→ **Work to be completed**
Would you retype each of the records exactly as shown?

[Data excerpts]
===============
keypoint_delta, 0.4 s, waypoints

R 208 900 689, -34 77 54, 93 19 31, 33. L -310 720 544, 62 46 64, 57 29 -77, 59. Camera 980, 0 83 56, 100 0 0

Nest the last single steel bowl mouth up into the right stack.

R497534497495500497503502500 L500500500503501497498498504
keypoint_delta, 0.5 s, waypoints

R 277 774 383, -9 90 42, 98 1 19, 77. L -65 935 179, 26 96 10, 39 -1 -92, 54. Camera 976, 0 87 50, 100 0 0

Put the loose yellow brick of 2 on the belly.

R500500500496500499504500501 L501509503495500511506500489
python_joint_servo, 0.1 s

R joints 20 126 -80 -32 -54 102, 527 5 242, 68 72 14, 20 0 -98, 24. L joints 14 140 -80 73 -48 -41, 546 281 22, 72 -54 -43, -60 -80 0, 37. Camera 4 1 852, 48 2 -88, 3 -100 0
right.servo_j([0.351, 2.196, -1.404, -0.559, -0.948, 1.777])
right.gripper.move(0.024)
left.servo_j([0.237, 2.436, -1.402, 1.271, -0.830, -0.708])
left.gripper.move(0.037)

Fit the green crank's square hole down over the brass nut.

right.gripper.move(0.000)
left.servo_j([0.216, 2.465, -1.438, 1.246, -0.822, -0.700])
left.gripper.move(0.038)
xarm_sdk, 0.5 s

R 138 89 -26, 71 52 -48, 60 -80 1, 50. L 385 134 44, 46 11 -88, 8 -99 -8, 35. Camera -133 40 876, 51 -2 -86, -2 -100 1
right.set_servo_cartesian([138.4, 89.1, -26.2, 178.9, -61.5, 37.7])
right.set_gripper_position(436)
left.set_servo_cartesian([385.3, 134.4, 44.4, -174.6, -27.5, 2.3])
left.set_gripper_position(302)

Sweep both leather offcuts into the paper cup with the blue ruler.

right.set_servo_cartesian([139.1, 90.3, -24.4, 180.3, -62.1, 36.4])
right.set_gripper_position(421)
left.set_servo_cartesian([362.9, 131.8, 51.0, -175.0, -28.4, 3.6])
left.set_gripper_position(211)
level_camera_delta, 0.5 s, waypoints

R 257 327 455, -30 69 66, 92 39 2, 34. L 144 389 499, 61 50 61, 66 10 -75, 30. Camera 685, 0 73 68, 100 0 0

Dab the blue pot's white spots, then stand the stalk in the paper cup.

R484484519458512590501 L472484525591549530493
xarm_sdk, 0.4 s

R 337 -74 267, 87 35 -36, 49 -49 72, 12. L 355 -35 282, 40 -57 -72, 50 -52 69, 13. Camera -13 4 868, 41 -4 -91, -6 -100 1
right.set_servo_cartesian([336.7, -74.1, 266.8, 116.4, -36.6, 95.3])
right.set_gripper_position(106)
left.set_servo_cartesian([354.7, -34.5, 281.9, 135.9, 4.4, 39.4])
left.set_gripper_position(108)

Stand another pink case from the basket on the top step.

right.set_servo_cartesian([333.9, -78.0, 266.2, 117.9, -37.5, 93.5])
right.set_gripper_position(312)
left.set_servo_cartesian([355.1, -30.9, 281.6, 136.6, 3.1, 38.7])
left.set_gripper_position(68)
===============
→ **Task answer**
keypoint_delta, 0.4 s, waypoints

R 208 900 689, -34 77 54, 93 19 31, 33. L -310 720 544, 62 46 64, 57 29 -77, 59. Camera 980, 0 83 56, 100 0 0

Nest the last single steel bowl mouth up into the right stack.

R497534497495500497503502500 L500500500503501497498498504
keypoint_delta, 0.5 s, waypoints

R 277 774 383, -9 90 42, 98 1 19, 77. L -65 935 179, 26 96 10, 39 -1 -92, 54. Camera 976, 0 87 50, 100 0 0

Put the loose yellow brick of 2 on the belly.

R500500500496500499504500501 L501509503495500511506500489
python_joint_servo, 0.1 s

R joints 20 126 -80 -32 -54 102, 527 5 242, 68 72 14, 20 0 -98, 24. L joints 14 140 -80 73 -48 -41, 546 281 22, 72 -54 -43, -60 -80 0, 37. Camera 4 1 852, 48 2 -88, 3 -100 0
right.servo_j([0.351, 2.196, -1.404, -0.559, -0.948, 1.777])
right.gripper.move(0.024)
left.servo_j([0.237, 2.436, -1.402, 1.271, -0.830, -0.708])
left.gripper.move(0.037)

Fit the green crank's square hole down over the brass nut.

right.gripper.move(0.000)
left.servo_j([0.216, 2.465, -1.438, 1.246, -0.822, -0.700])
left.gripper.move(0.038)
xarm_sdk, 0.5 s

R 138 89 -26, 71 52 -48, 60 -80 1, 50. L 385 134 44, 46 11 -88, 8 -99 -8, 35. Camera -133 40 876, 51 -2 -86, -2 -100 1
right.set_servo_cartesian([138.4, 89.1, -26.2, 178.9, -61.5, 37.7])
right.set_gripper_position(436)
left.set_servo_cartesian([385.3, 134.4, 44.4, -174.6, -27.5, 2.3])
left.set_gripper_position(302)

Sweep both leather offcuts into the paper cup with the blue ruler.

right.set_servo_cartesian([139.1, 90.3, -24.4, 180.3, -62.1, 36.4])
right.set_gripper_position(421)
left.set_servo_cartesian([362.9, 131.8, 51.0, -175.0, -28.4, 3.6])
left.set_gripper_position(211)
level_camera_delta, 0.5 s, waypoints

R 257 327 455, -30 69 66, 92 39 2, 34. L 144 389 499, 61 50 61, 66 10 -75, 30. Camera 685, 0 73 68, 100 0 0

Dab the blue pot's white spots, then stand the stalk in the paper cup.

R484484519458512590501 L472484525591549530493
xarm_sdk, 0.4 s

R 337 -74 267, 87 35 -36, 49 -49 72, 12. L 355 -35 282, 40 -57 -72, 50 -52 69, 13. Camera -13 4 868, 41 -4 -91, -6 -100 1
right.set_servo_cartesian([336.7, -74.1, 266.8, 116.4, -36.6, 95.3])
right.set_gripper_position(106)
left.set_servo_cartesian([354.7, -34.5, 281.9, 135.9, 4.4, 39.4])
left.set_gripper_position(108)

Stand another pink case from the basket on the top step.

right.set_servo_cartesian([333.9, -78.0, 266.2, 117.9, -37.5, 93.5])
right.set_gripper_position(312)
left.set_servo_cartesian([355.1, -30.9, 281.6, 136.6, 3.1, 38.7])
left.set_gripper_position(68)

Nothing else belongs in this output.